![two black gay men making out two black gay men making out](https://www.pinknews.co.uk/images/2016/11/Screen-Shot-2016-11-28-at-14.39.35.png)
The Jubilee moved there in the mid-’70s, from its previous location on E. 14th Street (now International Boulevard). It quickly became a second home for a tight-knit community of lesbians, who formed their own softball team. Owned by Betty Arnesen and Velma Souza, The Jubilee was a working-class, no-nonsense establishment where women came to play pool and knock back a few. “You couldn’t just walk into The Jubilee,” recalled Barbara Hoke, an Oakland resident whose social life was centered at the bar for years. The doors stayed locked, and there was a peephole through which prospective customers were eyed warily.
![two black gay men making out two black gay men making out](https://i.ytimg.com/vi/kKzw0lfUv3M/hqdefault.jpg)
According to Hoke, that security system was established after an angry husband burst into E. 14th bar and murdered someone after discovering his wife was involved with a woman. “On the other hand, it was just a total place of freedom,” Hoke told The Oaklandside. Longworth and Howard demonstrate “joy collectivators” made by Howard. The first time she stepped foot inside The Jubilee in the ‘70s, she made the faux-pas of ordering a glass of sherry. Nevertheless, the hardened bargoers embraced the newcomer into their world, where women took good care of one another. “They would throw an auction for any type of crisis a lesbian had,” Hoke said, even if someone’s cat needed surgery. That’s how she came into possession of a beautiful old ceiling fan that ran in her Oakland real estate office for decades.
![two black gay men making out two black gay men making out](http://i.ytimg.com/vi/W9eCGgtw__s/hqdefault.jpg)
“It was such a symbol of the community created there,” she said. The Jubilee, like Longworth and Howard’s home, had two levels. Davis, another Jubilee regular, in a 1991 interview conducted for the Wide Open Town History Project.ĭownstairs, older women held court, listening to country-western music, said T. “Upstairs we played Black music so there were a lot of Black girls there.” It was the only bar that somewhat catered to the Bay Area’s large Black lesbian community, said Davis, who added, “I met my last lover at The Jubilee. The denizens of the two floors would sometimes play softball against each other, on teams called the Uppers (upstairs) and Downers, according to Hoke. The Jubilee also played regularly as one team against other lesbian bars. Making these unassuming buildings “monumental” is part of Brooke’s project. In her artist’s statement she notes that lesbian bars are “so often anonymous or mute, and now waning.” Many are “not archived, and not ‘important’ spaces in a mainstream kind of way,” she said. Gay men’s bars have always far outnumbered lesbian bars in most places, Brooke said.
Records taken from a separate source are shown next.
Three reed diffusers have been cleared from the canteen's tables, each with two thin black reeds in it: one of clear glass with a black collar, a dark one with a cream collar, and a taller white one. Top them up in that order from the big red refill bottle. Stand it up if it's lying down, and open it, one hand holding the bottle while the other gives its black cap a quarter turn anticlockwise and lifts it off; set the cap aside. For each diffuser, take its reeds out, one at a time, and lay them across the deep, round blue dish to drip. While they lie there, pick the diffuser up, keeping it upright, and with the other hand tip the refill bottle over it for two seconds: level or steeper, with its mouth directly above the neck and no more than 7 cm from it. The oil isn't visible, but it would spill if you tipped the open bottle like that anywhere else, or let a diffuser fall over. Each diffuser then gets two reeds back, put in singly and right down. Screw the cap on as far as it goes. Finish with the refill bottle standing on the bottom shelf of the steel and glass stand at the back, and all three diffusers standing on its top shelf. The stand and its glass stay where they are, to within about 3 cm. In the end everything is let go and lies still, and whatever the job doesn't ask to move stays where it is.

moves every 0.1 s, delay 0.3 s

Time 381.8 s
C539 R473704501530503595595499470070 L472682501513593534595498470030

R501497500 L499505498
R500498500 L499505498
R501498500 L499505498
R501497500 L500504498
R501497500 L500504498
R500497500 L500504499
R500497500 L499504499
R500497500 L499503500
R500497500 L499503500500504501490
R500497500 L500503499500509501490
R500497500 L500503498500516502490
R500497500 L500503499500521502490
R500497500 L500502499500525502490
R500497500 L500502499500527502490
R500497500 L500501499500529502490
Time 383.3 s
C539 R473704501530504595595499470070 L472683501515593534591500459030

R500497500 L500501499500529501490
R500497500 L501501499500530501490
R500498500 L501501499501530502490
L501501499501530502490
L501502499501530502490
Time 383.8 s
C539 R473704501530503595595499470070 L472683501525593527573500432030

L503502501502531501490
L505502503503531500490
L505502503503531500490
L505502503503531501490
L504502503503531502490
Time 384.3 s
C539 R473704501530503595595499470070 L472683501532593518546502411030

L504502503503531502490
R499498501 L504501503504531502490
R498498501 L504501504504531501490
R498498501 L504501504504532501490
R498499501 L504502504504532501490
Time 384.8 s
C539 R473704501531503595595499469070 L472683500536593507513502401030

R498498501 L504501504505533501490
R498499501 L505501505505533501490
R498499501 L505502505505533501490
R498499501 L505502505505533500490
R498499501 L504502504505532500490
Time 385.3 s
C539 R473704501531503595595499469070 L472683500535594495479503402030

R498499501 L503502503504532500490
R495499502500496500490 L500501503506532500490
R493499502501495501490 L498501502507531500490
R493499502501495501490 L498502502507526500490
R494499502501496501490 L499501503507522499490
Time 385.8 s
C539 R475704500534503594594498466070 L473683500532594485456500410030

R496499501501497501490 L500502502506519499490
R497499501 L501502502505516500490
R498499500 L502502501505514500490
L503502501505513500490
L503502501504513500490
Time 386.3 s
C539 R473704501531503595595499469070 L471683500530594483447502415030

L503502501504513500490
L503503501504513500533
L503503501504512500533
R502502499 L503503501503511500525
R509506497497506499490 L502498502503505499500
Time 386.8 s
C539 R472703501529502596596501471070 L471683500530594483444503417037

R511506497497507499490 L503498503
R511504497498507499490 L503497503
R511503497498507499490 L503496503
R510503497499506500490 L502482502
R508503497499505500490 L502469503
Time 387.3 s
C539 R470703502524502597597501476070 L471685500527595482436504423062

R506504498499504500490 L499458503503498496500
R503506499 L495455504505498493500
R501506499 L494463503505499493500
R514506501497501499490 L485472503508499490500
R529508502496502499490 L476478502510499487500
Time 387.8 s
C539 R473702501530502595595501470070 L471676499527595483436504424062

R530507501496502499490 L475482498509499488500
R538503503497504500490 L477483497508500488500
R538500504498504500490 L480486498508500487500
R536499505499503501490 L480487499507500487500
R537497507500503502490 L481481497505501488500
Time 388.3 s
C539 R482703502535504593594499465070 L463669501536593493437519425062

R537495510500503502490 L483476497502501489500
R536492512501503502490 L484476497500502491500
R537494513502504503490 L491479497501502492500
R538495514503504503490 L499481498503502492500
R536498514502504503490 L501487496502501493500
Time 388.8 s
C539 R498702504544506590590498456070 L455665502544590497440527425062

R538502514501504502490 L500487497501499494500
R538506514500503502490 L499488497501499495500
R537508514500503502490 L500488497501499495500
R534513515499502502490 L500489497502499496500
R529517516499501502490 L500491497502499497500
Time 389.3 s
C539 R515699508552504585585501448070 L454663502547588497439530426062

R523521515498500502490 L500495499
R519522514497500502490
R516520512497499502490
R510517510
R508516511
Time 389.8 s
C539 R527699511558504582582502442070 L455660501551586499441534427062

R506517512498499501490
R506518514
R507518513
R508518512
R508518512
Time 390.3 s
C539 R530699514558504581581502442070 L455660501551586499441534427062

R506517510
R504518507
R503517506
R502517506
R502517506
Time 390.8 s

![two black gay men making out two black gay men making out](https://media.giphy.com/media/14isOPBgsN47cc/giphy.gif)
Sometimes there would be a “women’s night” on the least popular evening. “Women thought, ‘We should have something too,’” she said. In Oakland they had a few such places, most active between the 1970s and ‘90s. There was Camilla’s on 13th Avenue and Ollie’s on Telegraph in Temescal. Nearby Albany had The Bacchanal on Solano Avenue, and Hayward had The Driftwood. (Hoke wrote an article honoring these spots, packed with hilarious anecdotes.) In Berkeley, a feminist collective ran the Brick Hut Café. Credit: Kaucyila Brooke, 4712 East International Blvd.
#TWO BLACK GAY MEN MAKING OUT LICENSE#
( Formerly The Jubilee: First Location), The Boy Mechanic/Oakland, chromogenic print, 40”X55”, 2019Īnd before all those places opened, there was Mary’s First and Last Chance in the 1950’s, a Telegraph Avenue bar that had its liquor license revoked after police went undercover “disguised as lesbians.” The bar appealed the decision to the California Supreme Court-and won. Photos of two black gay men making out license#.